Compressive Sensing/Sampling (CS), a kind of new paradigm for simultaneous sampling and compression, has attracted considerable attention recently. Without being restricted to the constraint of Nyquist rate, compressive sensing can, in theory, perfectly reconstruct the original signal under the constraints that if only a few samples or measurements extracted from an original signal are available and the signal is sparse in certain domain. The unique characteristic of CS is that sampling and compression can be simultaneously achieved such that CS is suitably used for resource-limited digital devices and sensors.
Our study in CS particularly mainly focuses on theoretical analyses. Our goal is to close the gap between theoretical performance bound and practice. In fact, we find that, under noiseless or noisy environments, though several CS recovery algorithms have been presented, there exists a big gap between theoretical recovery bounds and practical results.

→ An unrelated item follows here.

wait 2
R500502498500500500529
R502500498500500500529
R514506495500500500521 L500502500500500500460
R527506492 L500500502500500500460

Basically, this is due to the fact that theoretical analyses are based on some strict assumptions that are hard to be satisfied practically, leading to worst-case results. Since CS is under-determined, a unique solution can be obtained only if the original signal is sparse in certain domain. As a result, on one hand if the given samples are not enough, then a correct or sparest solution cannot be obtained and on the other hand samples will be wasted if they are more than required.

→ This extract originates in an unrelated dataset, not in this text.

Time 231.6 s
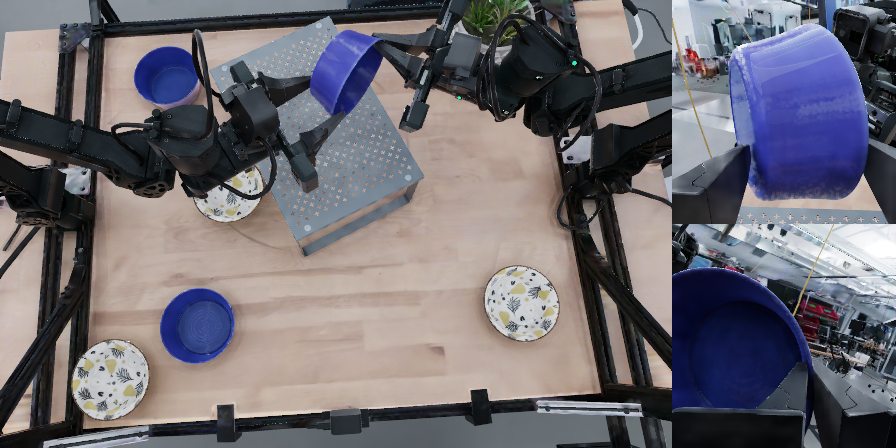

Inspired by the above hard problems, we are planning to derive the theoretical bounds for three CS recovery models. Our methodology will be based on conic geometry. In the future, we will, respectively, explore the problems, including multiple measurement vectors (MMVs) without noise interferences model、single measurement vector (SMV) with noise interferences model、and MMVs with noise interferences model. These indicate that, according to our methodology, we can achieve the best recovery results by the given parameters in advance. Most importantly, we are able to close the gap between the theoretical bounds and practical results.
So far, our current results on compressive sensing are summarized as follows.
1. We have proposed a sparse Fast Fourier Transform (sFFT) method that can be faster than MIT''s methods (also known as state-of-the-art) with better reconstructed results. The advantage also includes the easy selection of parameters and easy implementation in sFFT without needing to know sparsity of a signal.
2. For large-scale data, cost-efficient compressive sensing with fast reconstructed high-quality results is very challenging. we propose a new big media data compressive sensing method, composed of operator-based strategy in the context of fixed point continuation method and weighted LASSO with tree structure sparsity pattern. The main characteristic of our method is free from any assumptions and restrictions.
3. We have developed compressed sensing detector design for space shift keying for MIMO systems, compressed sensing-based clone identification method for sensor networks, and compressed sensing-based cooperative spectrum sensing in cognitive radio networks.
4. We have presented a distributed compressive video sensing (DCVS) method to simultaneously sensing and compressing videos.